I think I am improving in accepting compliments graciously. At least I do not automatically deny or twist myself into a pretzel trying to minimize the kindness. Progress.
Probably there will be a lot more strikeouts of qualifiers as we move along.
Commenter SAK noted that I underestimate my abilities, being mired for so long in the negative. It is beyond possible and into very likely territory that she is correct, and it is also possible to very likely I may agree with her. Either way, I am hugely flattered she thinks that is the case. But I also know that my goal is sustainability, and I have to work the process to make sustainability happen. In a week, a month, a year my outlook will be different. Perhaps my ego will be completely unbound and Hell-bent on world domination and I will be truly insufferable, but that is not something to concern myself about this particular Wednesday – ego still very much in check as of this moment. (*smile*) If and when it happens it will be an issue to be wrangled and subdued. For now, I will just continue my tiny little baby steps forward and celebrate each and every success as it happens.

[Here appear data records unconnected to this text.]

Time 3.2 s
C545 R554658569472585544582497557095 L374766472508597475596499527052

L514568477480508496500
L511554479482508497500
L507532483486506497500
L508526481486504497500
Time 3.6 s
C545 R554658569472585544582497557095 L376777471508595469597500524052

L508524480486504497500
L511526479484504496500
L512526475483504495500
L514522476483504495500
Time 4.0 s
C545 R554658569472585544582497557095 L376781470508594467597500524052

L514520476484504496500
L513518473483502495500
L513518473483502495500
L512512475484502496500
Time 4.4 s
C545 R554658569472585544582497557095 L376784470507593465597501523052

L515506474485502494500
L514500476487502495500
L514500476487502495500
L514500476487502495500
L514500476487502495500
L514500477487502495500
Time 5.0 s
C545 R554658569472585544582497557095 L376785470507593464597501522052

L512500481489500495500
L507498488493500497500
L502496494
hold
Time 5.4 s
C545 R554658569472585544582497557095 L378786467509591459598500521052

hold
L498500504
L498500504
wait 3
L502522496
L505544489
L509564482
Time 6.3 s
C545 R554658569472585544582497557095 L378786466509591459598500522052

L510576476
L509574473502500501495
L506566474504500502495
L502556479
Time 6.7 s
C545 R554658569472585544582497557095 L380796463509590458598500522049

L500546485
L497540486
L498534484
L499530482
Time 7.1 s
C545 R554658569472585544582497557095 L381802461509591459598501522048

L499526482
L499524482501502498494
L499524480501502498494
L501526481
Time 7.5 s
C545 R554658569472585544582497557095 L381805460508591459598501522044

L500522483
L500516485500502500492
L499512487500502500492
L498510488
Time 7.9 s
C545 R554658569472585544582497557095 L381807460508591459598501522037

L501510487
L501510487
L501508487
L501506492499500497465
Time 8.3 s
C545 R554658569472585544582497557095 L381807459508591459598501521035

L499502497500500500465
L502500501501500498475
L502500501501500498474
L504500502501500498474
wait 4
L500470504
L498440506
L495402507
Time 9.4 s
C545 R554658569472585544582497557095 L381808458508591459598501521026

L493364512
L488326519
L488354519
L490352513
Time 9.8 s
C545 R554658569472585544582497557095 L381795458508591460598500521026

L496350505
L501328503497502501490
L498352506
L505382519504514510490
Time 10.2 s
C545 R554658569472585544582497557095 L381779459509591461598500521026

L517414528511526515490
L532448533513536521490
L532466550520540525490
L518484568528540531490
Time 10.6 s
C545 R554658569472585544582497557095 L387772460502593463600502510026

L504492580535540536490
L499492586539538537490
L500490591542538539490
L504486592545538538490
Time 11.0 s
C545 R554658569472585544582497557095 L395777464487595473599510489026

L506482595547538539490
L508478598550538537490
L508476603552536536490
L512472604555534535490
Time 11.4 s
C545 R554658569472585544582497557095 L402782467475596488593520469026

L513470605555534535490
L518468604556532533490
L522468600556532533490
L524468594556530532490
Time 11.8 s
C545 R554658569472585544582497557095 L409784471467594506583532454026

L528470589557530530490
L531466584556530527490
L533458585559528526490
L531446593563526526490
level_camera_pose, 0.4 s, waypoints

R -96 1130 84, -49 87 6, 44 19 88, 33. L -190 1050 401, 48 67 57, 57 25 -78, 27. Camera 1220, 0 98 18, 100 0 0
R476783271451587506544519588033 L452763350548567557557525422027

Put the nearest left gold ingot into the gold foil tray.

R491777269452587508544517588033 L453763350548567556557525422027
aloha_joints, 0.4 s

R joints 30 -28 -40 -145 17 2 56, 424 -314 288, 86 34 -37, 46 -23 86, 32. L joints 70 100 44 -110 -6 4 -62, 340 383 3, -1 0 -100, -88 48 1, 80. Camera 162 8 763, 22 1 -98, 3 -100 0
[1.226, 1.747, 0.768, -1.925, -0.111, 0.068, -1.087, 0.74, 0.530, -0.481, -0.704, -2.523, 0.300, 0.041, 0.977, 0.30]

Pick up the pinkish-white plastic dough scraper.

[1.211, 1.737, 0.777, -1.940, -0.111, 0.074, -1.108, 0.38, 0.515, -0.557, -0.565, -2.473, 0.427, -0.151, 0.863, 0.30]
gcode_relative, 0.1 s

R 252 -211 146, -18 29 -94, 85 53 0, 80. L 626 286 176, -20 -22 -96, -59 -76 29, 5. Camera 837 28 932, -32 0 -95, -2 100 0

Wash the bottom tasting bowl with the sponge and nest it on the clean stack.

The day has turned into a good one, especially considering the dust-up of fear and anxiety from the Very Bad Incident; all that has calmed considerably. The day began weakly and has built up my strength and resilience as the hours have passed. I expect it will wind down quite powerfully. Progress marches on.
And tomorrow is Thursday, training day. It will be fun no matter what J is contemplating, and I am looking forward to being back in the gym and in a better, more present and focused frame of mind. I have stopped listening to the gym’s marketing machine – headphones are a great thing – and am back to deleting any and all email or articles in my reader related to fitness and health and instant results and cautionary tales. For a little while I will retreat and depend on gatekeeper J to fill in the blanks with stuff I should know about. Left to my own devices I get overwhelmed and aggravated with all the crap.
And soon it’s off for kava. With this crew, that should prove interesting to watch.